AI Case Study
eBay research identifies 40% of credit card fraud with high precision automatically using machine learning
eBay researchers have developed a method using machine learning for anomaly detection to automate detection of fraudulent credit card transactions. They are able to identify 40% of fraudulent instances with high precision. This has obvious beneficial implications for eBay, as the global auction and retail platform experiences large numbers of transactions everyday.
Internet Services Consumer
"We hypothesize that unlike bad behavior good behavior does not change with time and data points representing the good behavior have consistent spatial arrangements under dierent groupings. Based on this hypothesis we propose an ensemble of clustering methods for outlier detection.
The researcher's method was able to "identify 40% of the fraud cases with the proposed algorithm with high precision. This is very useful in industry setting where a high percentage of fraudulent transactions are detected without any manual judgement... our proposed method is highly accurate in identifying true negatives or good consumer behavior. Our method can be immensely helpful as out of 284,807 samples we can safely rule out 139220 as true negatives based on threshold of 0.5. We will make few mistakes that is acceptable in industry at this scale. Moreover, we can also identify about 40% of the false positives with recommending only about 2000 data samples."

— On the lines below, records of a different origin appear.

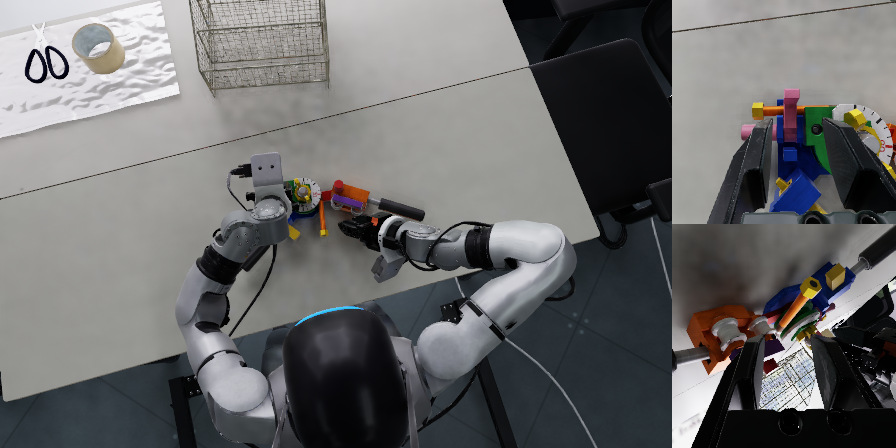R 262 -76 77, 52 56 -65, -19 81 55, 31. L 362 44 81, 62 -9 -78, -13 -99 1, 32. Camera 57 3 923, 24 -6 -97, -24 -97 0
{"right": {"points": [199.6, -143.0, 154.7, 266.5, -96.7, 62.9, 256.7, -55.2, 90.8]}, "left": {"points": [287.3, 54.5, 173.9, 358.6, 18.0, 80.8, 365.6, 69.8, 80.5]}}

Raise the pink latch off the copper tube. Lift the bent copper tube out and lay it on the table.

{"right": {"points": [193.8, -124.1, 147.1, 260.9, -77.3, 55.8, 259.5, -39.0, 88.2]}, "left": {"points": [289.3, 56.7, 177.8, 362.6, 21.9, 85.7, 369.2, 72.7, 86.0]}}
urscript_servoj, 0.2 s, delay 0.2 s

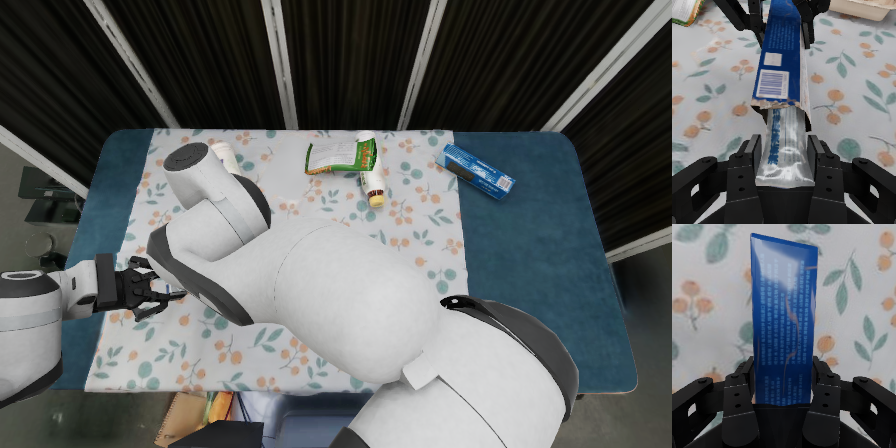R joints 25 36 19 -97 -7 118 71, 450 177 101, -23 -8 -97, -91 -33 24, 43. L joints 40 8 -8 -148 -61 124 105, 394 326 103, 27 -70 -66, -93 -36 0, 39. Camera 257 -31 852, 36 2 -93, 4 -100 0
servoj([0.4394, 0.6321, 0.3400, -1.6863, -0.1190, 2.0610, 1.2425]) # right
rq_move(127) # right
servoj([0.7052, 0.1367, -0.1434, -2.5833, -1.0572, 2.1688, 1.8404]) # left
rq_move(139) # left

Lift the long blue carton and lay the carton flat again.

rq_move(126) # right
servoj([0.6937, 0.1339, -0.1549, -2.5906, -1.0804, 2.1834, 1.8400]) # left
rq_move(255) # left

"Consider an application of credit card fraud detection. Here, it
is easier to obtain samples with good non-fraud behavior than
samples that exhibit a fraudulent pattern as the latter is scarce and time variant. Once a fraud pattern is accurately determined it is just a matter of time before fraud shifts to a different area exhibiting a totally different pattern. However, if we can develop a method that can estimate a measure of consistent behavior (good behavior) for each data point then we can identify outliers as data points with low consistency score. We refer to the data points that exhibit good non-fraud patterns as consistent data points. We consider data points that belong to the same cluster (or close proximity clusters) under different spatial groupings as being consistent. This is especially true when the data points have features that are highly correlated. Based on this understanding, we attempt the problem of outlier detection by estimating a consistency score for every data point. One way to estimate the consistency for every data point is by running an ensemble of unsupervised clusters. Since the spatial arrangements of consistent points do not change, they should form closed clusters. We run the simple k-means clustering algorithm N times for different values of k where k can range from 2 to K. The N runs of k-means on the sample set will assign each data point to N clusters with N centroids associated with their respective clusters."
"Often the challenge associated with tasks like fraud and spam detection is the lack of all likely patterns needed to train suitable
supervised learning models. This problem accentuates when the
fraudulent patterns are not only scarce, they also change over time. Change in fraudulent pattern is because fraudsters continue to innovate novel ways to circumvent measures put in place to prevent fraud. Limited data and continuously changing patterns makes learning significantly difficult. In credit card fraud detection, the situation aggravates by the fact that the fraudulent behavior patterns keep changing. This is because fraudsters keep innovating novel ways to scam people and online systems. Combination of changing patterns and fewer labeled data points makes it an extremely challenging problem to keep any marketplace safe and secure."
"The dataset contains credit card transactions made in September
2013 by European cardholders in two days. It has 284,807 samples of which 492 samples are fraudulent transactions. The dataset is highly unbalanced as the positive class samples are only 0.172% of all data points. This dataset is anonymized and contains only numerical input variables which are the result of a PCA transformation. It has 30 features out of which the only features which have not been transformed with PCA are Time and Amount features. Time is the seconds elapsed between each transaction and the rst transaction in the dataset and Amount is the transaction amount. Class is the response variable and it takes value 1 in case of fraud and 0 otherwise."